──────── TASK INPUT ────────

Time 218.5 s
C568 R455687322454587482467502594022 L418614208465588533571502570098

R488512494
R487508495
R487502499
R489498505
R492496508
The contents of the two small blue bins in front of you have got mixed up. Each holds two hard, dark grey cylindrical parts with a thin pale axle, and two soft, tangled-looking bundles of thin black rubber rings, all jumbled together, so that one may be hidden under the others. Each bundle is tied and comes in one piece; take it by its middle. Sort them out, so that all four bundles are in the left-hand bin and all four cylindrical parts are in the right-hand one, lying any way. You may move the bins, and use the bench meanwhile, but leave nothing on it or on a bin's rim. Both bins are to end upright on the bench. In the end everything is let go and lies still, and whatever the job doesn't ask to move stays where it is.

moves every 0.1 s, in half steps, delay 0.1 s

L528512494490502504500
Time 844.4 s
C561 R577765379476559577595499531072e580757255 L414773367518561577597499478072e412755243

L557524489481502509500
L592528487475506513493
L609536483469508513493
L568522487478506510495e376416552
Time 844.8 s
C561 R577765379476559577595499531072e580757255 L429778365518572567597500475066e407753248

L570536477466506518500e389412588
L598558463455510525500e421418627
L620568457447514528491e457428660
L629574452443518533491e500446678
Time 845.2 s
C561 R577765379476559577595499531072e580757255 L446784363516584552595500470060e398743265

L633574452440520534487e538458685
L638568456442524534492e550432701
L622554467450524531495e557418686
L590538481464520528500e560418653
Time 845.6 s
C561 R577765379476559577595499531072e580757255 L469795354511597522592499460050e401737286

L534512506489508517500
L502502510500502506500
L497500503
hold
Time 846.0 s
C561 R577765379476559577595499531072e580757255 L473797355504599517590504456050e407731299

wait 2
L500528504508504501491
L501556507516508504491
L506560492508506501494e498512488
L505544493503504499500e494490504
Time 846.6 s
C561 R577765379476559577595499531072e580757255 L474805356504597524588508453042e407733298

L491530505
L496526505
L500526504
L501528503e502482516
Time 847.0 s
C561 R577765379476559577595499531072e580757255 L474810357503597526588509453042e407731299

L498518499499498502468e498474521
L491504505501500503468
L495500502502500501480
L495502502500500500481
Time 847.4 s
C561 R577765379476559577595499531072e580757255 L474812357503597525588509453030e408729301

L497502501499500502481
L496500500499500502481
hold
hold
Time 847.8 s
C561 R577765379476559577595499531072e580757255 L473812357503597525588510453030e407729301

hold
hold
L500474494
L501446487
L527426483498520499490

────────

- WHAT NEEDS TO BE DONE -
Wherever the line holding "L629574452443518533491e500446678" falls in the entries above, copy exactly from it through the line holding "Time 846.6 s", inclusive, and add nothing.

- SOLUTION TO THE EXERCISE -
L629574452443518533491e500446678
Time 845.2 s
C561 R577765379476559577595499531072e580757255 L446784363516584552595500470060e398743265

L633574452440520534487e538458685
L638568456442524534492e550432701
L622554467450524531495e557418686
L590538481464520528500e560418653
Time 845.6 s
C561 R577765379476559577595499531072e580757255 L469795354511597522592499460050e401737286

L534512506489508517500
L502502510500502506500
L497500503
hold
Time 846.0 s
C561 R577765379476559577595499531072e580757255 L473797355504599517590504456050e407731299

wait 2
L500528504508504501491
L501556507516508504491
L506560492508506501494e498512488
L505544493503504499500e494490504
Time 846.6 s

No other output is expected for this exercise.